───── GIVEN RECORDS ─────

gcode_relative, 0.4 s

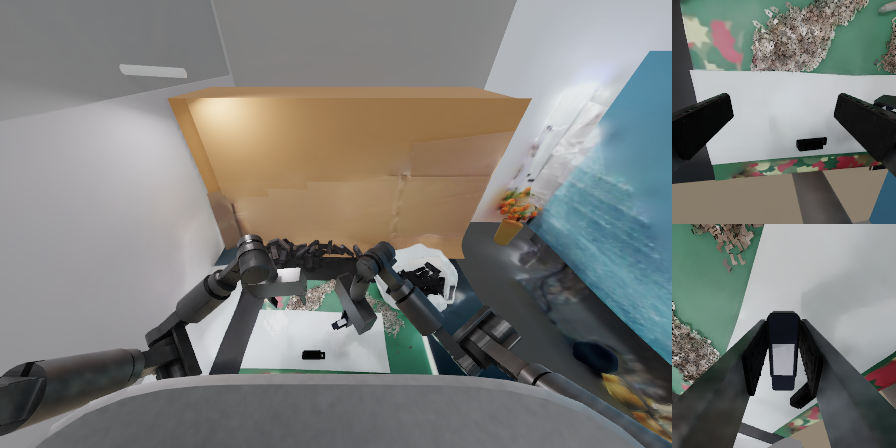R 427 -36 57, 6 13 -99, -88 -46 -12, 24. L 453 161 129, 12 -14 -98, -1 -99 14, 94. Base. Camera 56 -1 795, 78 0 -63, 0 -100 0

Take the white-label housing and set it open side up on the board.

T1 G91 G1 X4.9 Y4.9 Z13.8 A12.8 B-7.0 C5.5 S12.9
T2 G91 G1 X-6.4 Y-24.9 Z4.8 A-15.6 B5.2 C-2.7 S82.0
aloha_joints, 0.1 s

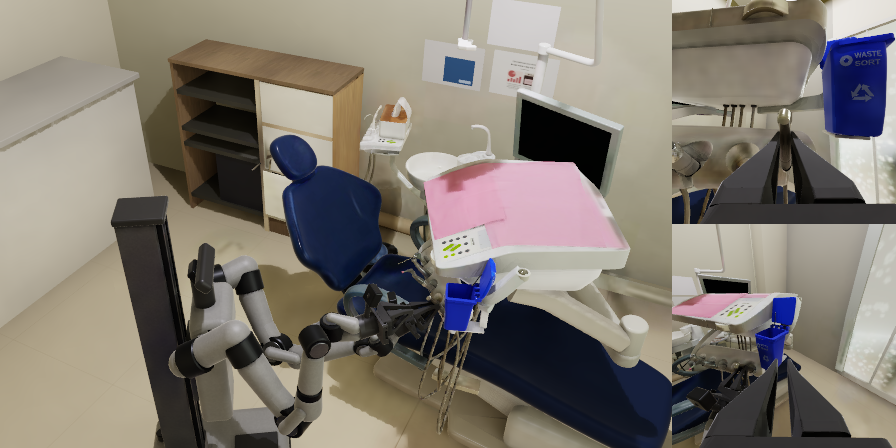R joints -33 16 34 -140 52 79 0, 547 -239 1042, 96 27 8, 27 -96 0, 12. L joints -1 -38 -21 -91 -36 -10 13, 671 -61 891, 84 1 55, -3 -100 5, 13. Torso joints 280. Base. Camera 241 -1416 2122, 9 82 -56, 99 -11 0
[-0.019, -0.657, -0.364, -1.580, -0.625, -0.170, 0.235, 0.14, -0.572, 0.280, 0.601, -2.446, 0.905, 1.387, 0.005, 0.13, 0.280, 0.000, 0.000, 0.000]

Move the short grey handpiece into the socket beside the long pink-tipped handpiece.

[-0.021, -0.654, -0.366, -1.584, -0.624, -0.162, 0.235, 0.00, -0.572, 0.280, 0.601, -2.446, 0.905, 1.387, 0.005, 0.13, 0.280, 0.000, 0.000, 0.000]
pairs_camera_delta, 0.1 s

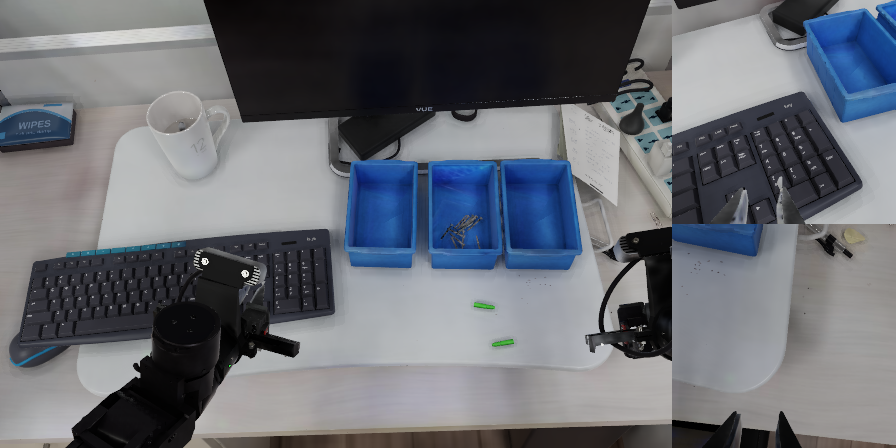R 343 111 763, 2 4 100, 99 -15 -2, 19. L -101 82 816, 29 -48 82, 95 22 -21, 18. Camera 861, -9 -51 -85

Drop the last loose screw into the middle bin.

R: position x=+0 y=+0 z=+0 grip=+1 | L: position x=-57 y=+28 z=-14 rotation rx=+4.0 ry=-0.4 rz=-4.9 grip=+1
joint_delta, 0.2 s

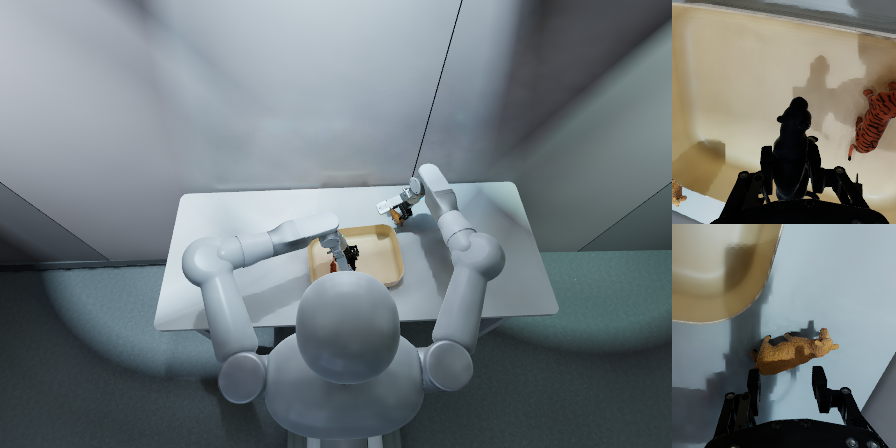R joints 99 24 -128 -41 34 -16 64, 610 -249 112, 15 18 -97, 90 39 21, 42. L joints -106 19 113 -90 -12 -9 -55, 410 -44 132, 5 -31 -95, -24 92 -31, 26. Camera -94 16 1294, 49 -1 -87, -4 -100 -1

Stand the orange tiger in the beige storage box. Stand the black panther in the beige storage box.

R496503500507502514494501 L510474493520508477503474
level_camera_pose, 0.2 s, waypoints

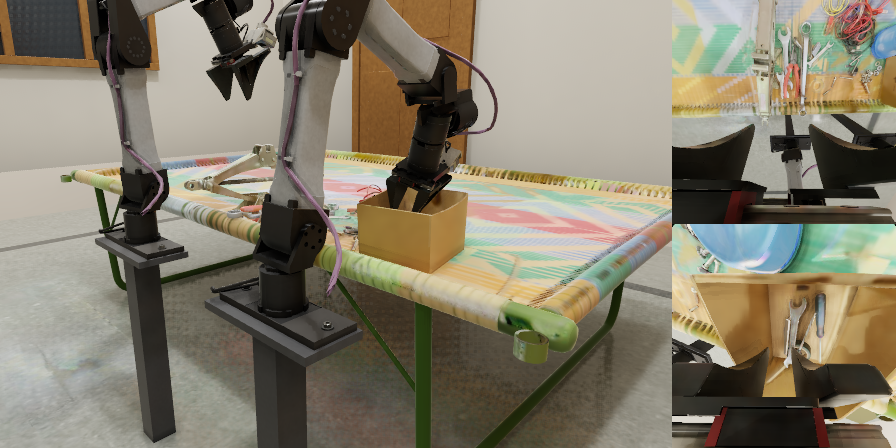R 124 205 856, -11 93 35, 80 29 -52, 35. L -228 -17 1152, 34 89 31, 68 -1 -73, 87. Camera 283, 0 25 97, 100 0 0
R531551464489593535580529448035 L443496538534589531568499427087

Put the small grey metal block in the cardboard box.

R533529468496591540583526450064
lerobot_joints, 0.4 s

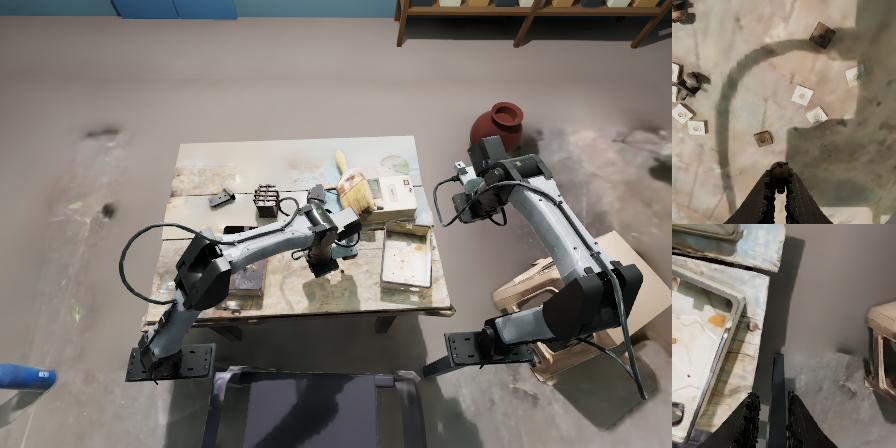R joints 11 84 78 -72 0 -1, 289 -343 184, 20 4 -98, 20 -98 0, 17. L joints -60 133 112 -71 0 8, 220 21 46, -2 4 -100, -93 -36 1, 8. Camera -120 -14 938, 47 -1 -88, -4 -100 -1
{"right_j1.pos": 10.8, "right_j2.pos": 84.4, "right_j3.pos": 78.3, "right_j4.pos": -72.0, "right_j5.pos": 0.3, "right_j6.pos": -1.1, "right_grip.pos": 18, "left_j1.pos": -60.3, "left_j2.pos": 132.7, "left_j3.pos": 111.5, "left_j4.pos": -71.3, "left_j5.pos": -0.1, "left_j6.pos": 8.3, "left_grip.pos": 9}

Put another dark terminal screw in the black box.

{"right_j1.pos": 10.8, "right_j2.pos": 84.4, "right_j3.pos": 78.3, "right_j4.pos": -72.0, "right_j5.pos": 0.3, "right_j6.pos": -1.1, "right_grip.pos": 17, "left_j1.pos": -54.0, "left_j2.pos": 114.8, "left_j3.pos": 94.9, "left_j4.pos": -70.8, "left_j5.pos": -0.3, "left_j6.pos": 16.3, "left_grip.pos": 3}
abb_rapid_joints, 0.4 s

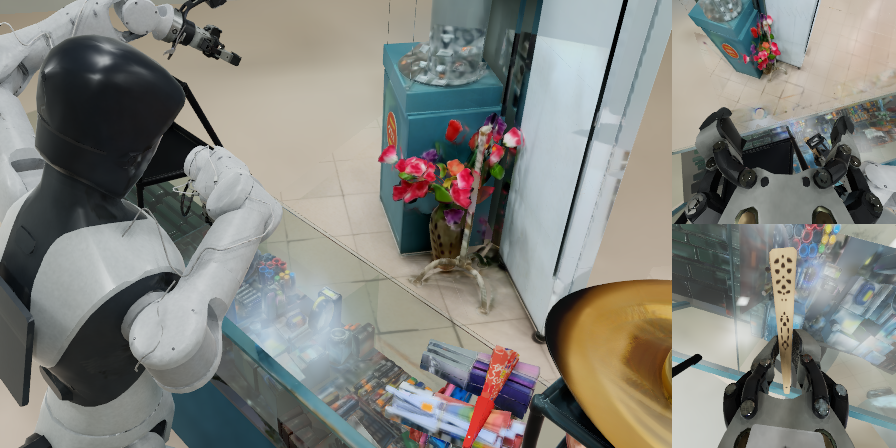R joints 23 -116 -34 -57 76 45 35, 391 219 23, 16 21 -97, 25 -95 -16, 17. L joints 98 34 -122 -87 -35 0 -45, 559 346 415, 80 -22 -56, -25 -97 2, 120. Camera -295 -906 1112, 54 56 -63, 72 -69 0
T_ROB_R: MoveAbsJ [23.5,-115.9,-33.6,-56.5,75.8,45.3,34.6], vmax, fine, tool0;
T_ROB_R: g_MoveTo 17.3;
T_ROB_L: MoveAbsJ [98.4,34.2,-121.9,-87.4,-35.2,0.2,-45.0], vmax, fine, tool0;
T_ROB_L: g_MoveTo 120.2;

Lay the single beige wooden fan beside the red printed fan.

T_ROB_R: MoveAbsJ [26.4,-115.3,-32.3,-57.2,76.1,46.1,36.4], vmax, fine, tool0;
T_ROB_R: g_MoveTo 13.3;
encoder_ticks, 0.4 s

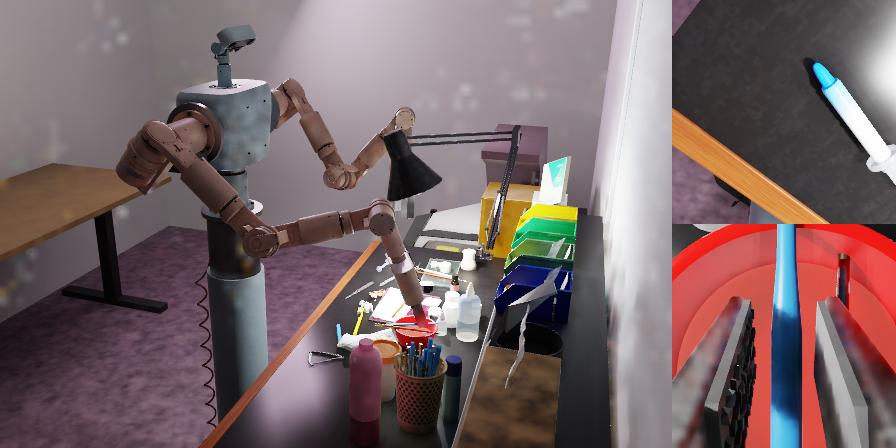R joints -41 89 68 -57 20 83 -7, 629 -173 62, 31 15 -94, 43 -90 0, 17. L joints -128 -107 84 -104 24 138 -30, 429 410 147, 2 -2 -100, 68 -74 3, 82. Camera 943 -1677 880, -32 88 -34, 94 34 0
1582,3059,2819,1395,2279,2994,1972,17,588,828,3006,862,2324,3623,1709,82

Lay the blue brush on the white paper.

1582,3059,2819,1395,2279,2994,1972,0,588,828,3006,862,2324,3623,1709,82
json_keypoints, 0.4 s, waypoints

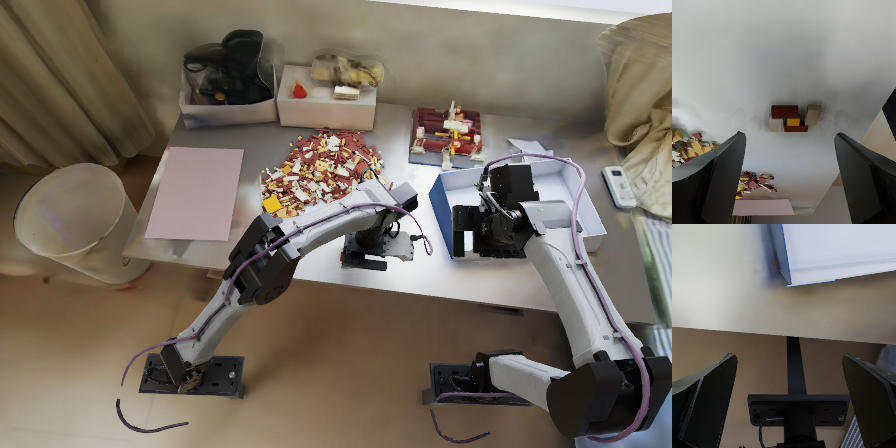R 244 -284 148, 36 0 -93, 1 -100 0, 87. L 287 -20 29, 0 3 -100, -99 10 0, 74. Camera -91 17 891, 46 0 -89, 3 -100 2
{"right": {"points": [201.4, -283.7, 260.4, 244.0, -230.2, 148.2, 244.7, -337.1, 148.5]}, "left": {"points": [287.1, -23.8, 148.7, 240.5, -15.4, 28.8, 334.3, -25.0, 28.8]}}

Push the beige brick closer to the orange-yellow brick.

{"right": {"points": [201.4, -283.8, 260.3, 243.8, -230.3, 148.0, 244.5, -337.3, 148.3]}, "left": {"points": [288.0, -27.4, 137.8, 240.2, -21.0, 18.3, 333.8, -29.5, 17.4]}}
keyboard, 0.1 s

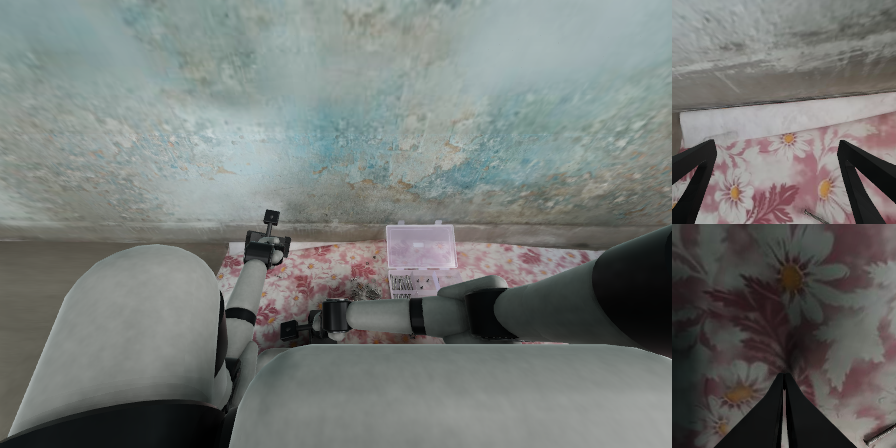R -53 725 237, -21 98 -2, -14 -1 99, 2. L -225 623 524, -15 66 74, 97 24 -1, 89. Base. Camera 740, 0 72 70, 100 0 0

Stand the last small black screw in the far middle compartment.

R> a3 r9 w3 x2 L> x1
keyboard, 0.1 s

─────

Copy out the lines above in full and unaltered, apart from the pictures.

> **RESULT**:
gcode_relative, 0.4 s

R 427 -36 57, 6 13 -99, -88 -46 -12, 24. L 453 161 129, 12 -14 -98, -1 -99 14, 94. Base. Camera 56 -1 795, 78 0 -63, 0 -100 0

Take the white-label housing and set it open side up on the board.

T1 G91 G1 X4.9 Y4.9 Z13.8 A12.8 B-7.0 C5.5 S12.9
T2 G91 G1 X-6.4 Y-24.9 Z4.8 A-15.6 B5.2 C-2.7 S82.0
aloha_joints, 0.1 s

R joints -33 16 34 -140 52 79 0, 547 -239 1042, 96 27 8, 27 -96 0, 12. L joints -1 -38 -21 -91 -36 -10 13, 671 -61 891, 84 1 55, -3 -100 5, 13. Torso joints 280. Base. Camera 241 -1416 2122, 9 82 -56, 99 -11 0
[-0.019, -0.657, -0.364, -1.580, -0.625, -0.170, 0.235, 0.14, -0.572, 0.280, 0.601, -2.446, 0.905, 1.387, 0.005, 0.13, 0.280, 0.000, 0.000, 0.000]

Move the short grey handpiece into the socket beside the long pink-tipped handpiece.

[-0.021, -0.654, -0.366, -1.584, -0.624, -0.162, 0.235, 0.00, -0.572, 0.280, 0.601, -2.446, 0.905, 1.387, 0.005, 0.13, 0.280, 0.000, 0.000, 0.000]
pairs_camera_delta, 0.1 s

R 343 111 763, 2 4 100, 99 -15 -2, 19. L -101 82 816, 29 -48 82, 95 22 -21, 18. Camera 861, -9 -51 -85

Drop the last loose screw into the middle bin.

R: position x=+0 y=+0 z=+0 grip=+1 | L: position x=-57 y=+28 z=-14 rotation rx=+4.0 ry=-0.4 rz=-4.9 grip=+1
joint_delta, 0.2 s

R joints 99 24 -128 -41 34 -16 64, 610 -249 112, 15 18 -97, 90 39 21, 42. L joints -106 19 113 -90 -12 -9 -55, 410 -44 132, 5 -31 -95, -24 92 -31, 26. Camera -94 16 1294, 49 -1 -87, -4 -100 -1

Stand the orange tiger in the beige storage box. Stand the black panther in the beige storage box.

R496503500507502514494501 L510474493520508477503474
level_camera_pose, 0.2 s, waypoints

R 124 205 856, -11 93 35, 80 29 -52, 35. L -228 -17 1152, 34 89 31, 68 -1 -73, 87. Camera 283, 0 25 97, 100 0 0
R531551464489593535580529448035 L443496538534589531568499427087

Put the small grey metal block in the cardboard box.

R533529468496591540583526450064
lerobot_joints, 0.4 s

R joints 11 84 78 -72 0 -1, 289 -343 184, 20 4 -98, 20 -98 0, 17. L joints -60 133 112 -71 0 8, 220 21 46, -2 4 -100, -93 -36 1, 8. Camera -120 -14 938, 47 -1 -88, -4 -100 -1
{"right_j1.pos": 10.8, "right_j2.pos": 84.4, "right_j3.pos": 78.3, "right_j4.pos": -72.0, "right_j5.pos": 0.3, "right_j6.pos": -1.1, "right_grip.pos": 18, "left_j1.pos": -60.3, "left_j2.pos": 132.7, "left_j3.pos": 111.5, "left_j4.pos": -71.3, "left_j5.pos": -0.1, "left_j6.pos": 8.3, "left_grip.pos": 9}

Put another dark terminal screw in the black box.

{"right_j1.pos": 10.8, "right_j2.pos": 84.4, "right_j3.pos": 78.3, "right_j4.pos": -72.0, "right_j5.pos": 0.3, "right_j6.pos": -1.1, "right_grip.pos": 17, "left_j1.pos": -54.0, "left_j2.pos": 114.8, "left_j3.pos": 94.9, "left_j4.pos": -70.8, "left_j5.pos": -0.3, "left_j6.pos": 16.3, "left_grip.pos": 3}
abb_rapid_joints, 0.4 s

R joints 23 -116 -34 -57 76 45 35, 391 219 23, 16 21 -97, 25 -95 -16, 17. L joints 98 34 -122 -87 -35 0 -45, 559 346 415, 80 -22 -56, -25 -97 2, 120. Camera -295 -906 1112, 54 56 -63, 72 -69 0
T_ROB_R: MoveAbsJ [23.5,-115.9,-33.6,-56.5,75.8,45.3,34.6], vmax, fine, tool0;
T_ROB_R: g_MoveTo 17.3;
T_ROB_L: MoveAbsJ [98.4,34.2,-121.9,-87.4,-35.2,0.2,-45.0], vmax, fine, tool0;
T_ROB_L: g_MoveTo 120.2;

Lay the single beige wooden fan beside the red printed fan.

T_ROB_R: MoveAbsJ [26.4,-115.3,-32.3,-57.2,76.1,46.1,36.4], vmax, fine, tool0;
T_ROB_R: g_MoveTo 13.3;
encoder_ticks, 0.4 s

R joints -41 89 68 -57 20 83 -7, 629 -173 62, 31 15 -94, 43 -90 0, 17. L joints -128 -107 84 -104 24 138 -30, 429 410 147, 2 -2 -100, 68 -74 3, 82. Camera 943 -1677 880, -32 88 -34, 94 34 0
1582,3059,2819,1395,2279,2994,1972,17,588,828,3006,862,2324,3623,1709,82

Lay the blue brush on the white paper.

1582,3059,2819,1395,2279,2994,1972,0,588,828,3006,862,2324,3623,1709,82
json_keypoints, 0.4 s, waypoints

R 244 -284 148, 36 0 -93, 1 -100 0, 87. L 287 -20 29, 0 3 -100, -99 10 0, 74. Camera -91 17 891, 46 0 -89, 3 -100 2
{"right": {"points": [201.4, -283.7, 260.4, 244.0, -230.2, 148.2, 244.7, -337.1, 148.5]}, "left": {"points": [287.1, -23.8, 148.7, 240.5, -15.4, 28.8, 334.3, -25.0, 28.8]}}

Push the beige brick closer to the orange-yellow brick.

{"right": {"points": [201.4, -283.8, 260.3, 243.8, -230.3, 148.0, 244.5, -337.3, 148.3]}, "left": {"points": [288.0, -27.4, 137.8, 240.2, -21.0, 18.3, 333.8, -29.5, 17.4]}}
keyboard, 0.1 s

R -53 725 237, -21 98 -2, -14 -1 99, 2. L -225 623 524, -15 66 74, 97 24 -1, 89. Base. Camera 740, 0 72 70, 100 0 0

Stand the last small black screw in the far middle compartment.

R> a3 r9 w3 x2 L> x1
keyboard, 0.1 s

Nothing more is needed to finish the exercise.